Иван глубоко вздохнул и вытер вспотевший лоб ладонью. Бросая на юношу искоса быстрые взгляды, Егор замолчал на некоторое время. Потом сказал:
– Ну, в общем, подумай над моими словами, Ваня. Лады. И ежели не хочешь жениться на Кате и бросать свою казацкую жизнь, то прошу – поговори с ней! Так мол и так, не люба ты мне совсем и в жёны тебя брать не хочу. А у тебя, дескать жених добрый имеется…
Иван аж взвился от такого предложения, сердито вызверившись на Егора. Но тот, не дав ему открыть рот, быстро продолжил:
– Разумеешь брат, ежели я либо Дарья толковать ей будем об этом, то не поможет. Катерина девка упрямая и с характером, вся в мать! А вот ежели ты скажешь… Сие подействует, верно глаголю! Ну поплачет девка недельки две, а потом смирится. Ну как, договорились?
Иван кивнул, судорожно сжимая поводья коня. Говорить нечто подобное Кате ему совсем не хотелось. Но ведь и деваться было некуда…
Распрощавшись с Егором на выходе из Ильинского посада, Иван вскочил в седло и рысью помчался на постоялый двор. Быстрая езда с бьющим в лицо прохладным воздухом несколько развеяло мрачное настроение, охватившее пластуна после тягостного общения с Егором. Бедная Катя… И вообще, похоже, что пора убираться прочь из этой Москвы…
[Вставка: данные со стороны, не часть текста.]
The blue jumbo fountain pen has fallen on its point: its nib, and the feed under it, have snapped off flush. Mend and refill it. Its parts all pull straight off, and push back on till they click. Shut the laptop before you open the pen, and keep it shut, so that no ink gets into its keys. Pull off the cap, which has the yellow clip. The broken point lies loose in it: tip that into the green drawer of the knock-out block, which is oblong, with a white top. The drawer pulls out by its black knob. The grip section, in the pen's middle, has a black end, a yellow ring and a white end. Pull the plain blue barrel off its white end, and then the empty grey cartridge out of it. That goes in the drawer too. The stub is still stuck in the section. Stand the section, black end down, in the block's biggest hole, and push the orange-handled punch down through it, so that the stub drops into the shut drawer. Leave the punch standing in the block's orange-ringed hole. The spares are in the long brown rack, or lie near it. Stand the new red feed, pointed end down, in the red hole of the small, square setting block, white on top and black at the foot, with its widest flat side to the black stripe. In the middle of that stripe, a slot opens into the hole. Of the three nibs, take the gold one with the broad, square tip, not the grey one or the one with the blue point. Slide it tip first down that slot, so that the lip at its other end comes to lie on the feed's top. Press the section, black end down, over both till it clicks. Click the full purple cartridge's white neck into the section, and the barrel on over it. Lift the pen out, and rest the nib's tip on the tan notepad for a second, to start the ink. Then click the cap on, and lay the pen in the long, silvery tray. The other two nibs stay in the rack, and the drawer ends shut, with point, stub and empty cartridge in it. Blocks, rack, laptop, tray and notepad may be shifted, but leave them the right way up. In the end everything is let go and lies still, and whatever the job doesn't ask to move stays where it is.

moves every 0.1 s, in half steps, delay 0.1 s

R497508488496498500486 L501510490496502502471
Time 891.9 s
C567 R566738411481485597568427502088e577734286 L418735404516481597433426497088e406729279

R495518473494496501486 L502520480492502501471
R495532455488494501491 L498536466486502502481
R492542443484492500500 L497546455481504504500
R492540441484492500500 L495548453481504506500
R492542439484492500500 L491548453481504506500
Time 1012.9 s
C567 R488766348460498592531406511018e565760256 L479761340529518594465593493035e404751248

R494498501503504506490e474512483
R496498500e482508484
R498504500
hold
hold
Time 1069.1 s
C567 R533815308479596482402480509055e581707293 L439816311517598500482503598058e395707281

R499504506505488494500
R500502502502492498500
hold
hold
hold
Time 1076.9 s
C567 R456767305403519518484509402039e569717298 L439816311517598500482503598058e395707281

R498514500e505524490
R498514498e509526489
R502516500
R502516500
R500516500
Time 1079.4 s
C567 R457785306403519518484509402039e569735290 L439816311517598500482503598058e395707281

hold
Отведя Орлика в конюшню и подкинув ему овёс в кормушку, Иван решил, что и самому пора отужинать. В корчме гостиного двора шумел уже вовсю народ, далеко неслись крики и смех подгулявших посетителей. Юноша прошёл в дальний угол корчмы – подальше от весёлых шумных компаний и заказал гречневой каши с варенной свининой.
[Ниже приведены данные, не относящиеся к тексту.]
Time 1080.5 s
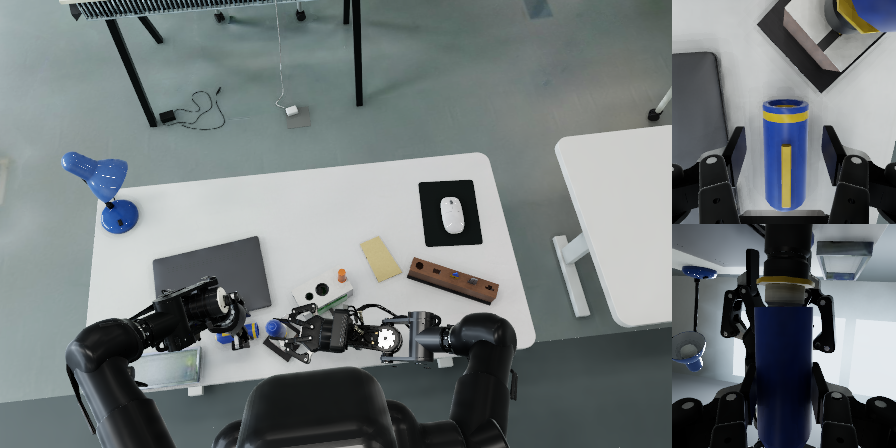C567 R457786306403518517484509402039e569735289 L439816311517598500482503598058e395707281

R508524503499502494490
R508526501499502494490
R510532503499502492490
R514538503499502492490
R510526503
Потягивая потихоньку крепкую медовуху и тщательно обгладывая косточки, юноша раздумывал о разговоре с Егором и Катерине. Всё же хороша дивчина! Стройная, красивая и разумная. И чего нельзя иметь зазнобу казаку? Многие на Сечи имеют! Вон Никита – мает невесту в местечке своём, подарки ей с походов привозит, всю зиму и большую часть осени и весны не расстаётся с ней! И никто ничего ему не говорит зазорного…
Хлопнула дверь, и оживлённый гул в корчме сразу утих. Иван не спеша, повернул голову в сторону входа. Четверо одетых во всё чёрное воинов стояли там, пристально озирая зал. Сердце неприятно ёкнуло в груди юноши. Сам не зная почему, он сразу же понял, что пришли за ним. В этот-то раз чего от него нужно? Эх, пора давать хода отсель…
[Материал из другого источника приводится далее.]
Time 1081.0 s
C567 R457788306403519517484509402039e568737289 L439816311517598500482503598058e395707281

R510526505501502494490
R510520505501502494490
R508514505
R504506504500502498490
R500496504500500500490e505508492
Старший из опричников подошёл к корчмарю и о чём-то спросил его. Угодливо склонившись, тот ткнул пальцем в сторону пластуна. Придерживая рукой эфес сабли, опричник приблизился к столу, за которым сидел Иван.
– Ты есть Иван Заграва, казак запорожский? Собирайся живо, тебя в Кремле ожидают!
– А может, поесть по-людски дозволишь? Видишь, ужинаю я! – сердито бросил Иван, остервенело грызя жирный масел.
Опричник, несколько растерявшийся от его строгого тона, уставился, не мигая на юношу. Потом пожал плечами и сел рядом на лавку.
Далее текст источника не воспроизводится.